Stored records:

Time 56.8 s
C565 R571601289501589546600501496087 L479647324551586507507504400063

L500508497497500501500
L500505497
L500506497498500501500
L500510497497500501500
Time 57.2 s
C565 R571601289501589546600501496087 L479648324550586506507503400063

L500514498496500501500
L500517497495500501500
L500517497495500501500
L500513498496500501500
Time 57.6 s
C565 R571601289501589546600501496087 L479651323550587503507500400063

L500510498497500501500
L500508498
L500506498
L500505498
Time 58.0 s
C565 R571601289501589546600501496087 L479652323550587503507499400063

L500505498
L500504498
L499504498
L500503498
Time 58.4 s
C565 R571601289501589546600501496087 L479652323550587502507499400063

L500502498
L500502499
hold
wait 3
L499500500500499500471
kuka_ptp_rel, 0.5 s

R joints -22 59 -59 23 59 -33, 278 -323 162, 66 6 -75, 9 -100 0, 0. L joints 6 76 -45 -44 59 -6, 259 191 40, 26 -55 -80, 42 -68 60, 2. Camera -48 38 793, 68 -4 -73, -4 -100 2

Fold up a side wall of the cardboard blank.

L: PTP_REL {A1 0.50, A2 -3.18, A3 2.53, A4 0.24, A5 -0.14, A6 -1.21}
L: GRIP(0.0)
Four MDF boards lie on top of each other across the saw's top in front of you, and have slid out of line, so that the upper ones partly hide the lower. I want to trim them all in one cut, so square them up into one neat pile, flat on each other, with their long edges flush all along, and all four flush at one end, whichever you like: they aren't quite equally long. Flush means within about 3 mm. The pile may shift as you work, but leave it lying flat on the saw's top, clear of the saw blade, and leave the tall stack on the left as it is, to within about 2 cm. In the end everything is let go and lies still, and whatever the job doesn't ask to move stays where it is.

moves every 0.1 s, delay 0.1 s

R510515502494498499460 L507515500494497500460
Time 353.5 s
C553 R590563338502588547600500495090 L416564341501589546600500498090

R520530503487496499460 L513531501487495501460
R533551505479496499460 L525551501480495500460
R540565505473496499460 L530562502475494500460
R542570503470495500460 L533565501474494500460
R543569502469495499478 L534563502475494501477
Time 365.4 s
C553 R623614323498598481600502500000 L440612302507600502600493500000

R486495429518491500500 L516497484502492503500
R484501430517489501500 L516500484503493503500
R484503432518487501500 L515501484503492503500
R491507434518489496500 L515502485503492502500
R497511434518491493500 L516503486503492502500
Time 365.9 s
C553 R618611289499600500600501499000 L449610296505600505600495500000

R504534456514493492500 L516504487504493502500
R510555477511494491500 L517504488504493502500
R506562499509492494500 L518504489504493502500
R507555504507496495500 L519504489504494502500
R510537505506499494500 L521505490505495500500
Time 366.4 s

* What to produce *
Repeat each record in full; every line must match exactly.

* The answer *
Time 56.8 s
C565 R571601289501589546600501496087 L479647324551586507507504400063

L500508497497500501500
L500505497
L500506497498500501500
L500510497497500501500
Time 57.2 s
C565 R571601289501589546600501496087 L479648324550586506507503400063

L500514498496500501500
L500517497495500501500
L500517497495500501500
L500513498496500501500
Time 57.6 s
C565 R571601289501589546600501496087 L479651323550587503507500400063

L500510498497500501500
L500508498
L500506498
L500505498
Time 58.0 s
C565 R571601289501589546600501496087 L479652323550587503507499400063

L500505498
L500504498
L499504498
L500503498
Time 58.4 s
C565 R571601289501589546600501496087 L479652323550587502507499400063

L500502498
L500502499
hold
wait 3
L499500500500499500471
kuka_ptp_rel, 0.5 s

R joints -22 59 -59 23 59 -33, 278 -323 162, 66 6 -75, 9 -100 0, 0. L joints 6 76 -45 -44 59 -6, 259 191 40, 26 -55 -80, 42 -68 60, 2. Camera -48 38 793, 68 -4 -73, -4 -100 2

Fold up a side wall of the cardboard blank.

L: PTP_REL {A1 0.50, A2 -3.18, A3 2.53, A4 0.24, A5 -0.14, A6 -1.21}
L: GRIP(0.0)
Four MDF boards lie on top of each other across the saw's top in front of you, and have slid out of line, so that the upper ones partly hide the lower. I want to trim them all in one cut, so square them up into one neat pile, flat on each other, with their long edges flush all along, and all four flush at one end, whichever you like: they aren't quite equally long. Flush means within about 3 mm. The pile may shift as you work, but leave it lying flat on the saw's top, clear of the saw blade, and leave the tall stack on the left as it is, to within about 2 cm. In the end everything is let go and lies still, and whatever the job doesn't ask to move stays where it is.

moves every 0.1 s, delay 0.1 s

R510515502494498499460 L507515500494497500460
Time 353.5 s
C553 R590563338502588547600500495090 L416564341501589546600500498090

R520530503487496499460 L513531501487495501460
R533551505479496499460 L525551501480495500460
R540565505473496499460 L530562502475494500460
R542570503470495500460 L533565501474494500460
R543569502469495499478 L534563502475494501477
Time 365.4 s
C553 R623614323498598481600502500000 L440612302507600502600493500000

R486495429518491500500 L516497484502492503500
R484501430517489501500 L516500484503493503500
R484503432518487501500 L515501484503492503500
R491507434518489496500 L515502485503492502500
R497511434518491493500 L516503486503492502500
Time 365.9 s
C553 R618611289499600500600501499000 L449610296505600505600495500000

R504534456514493492500 L516504487504493502500
R510555477511494491500 L517504488504493502500
R506562499509492494500 L518504489504493502500
R507555504507496495500 L519504489504494502500
R510537505506499494500 L521505490505495500500
Time 366.4 s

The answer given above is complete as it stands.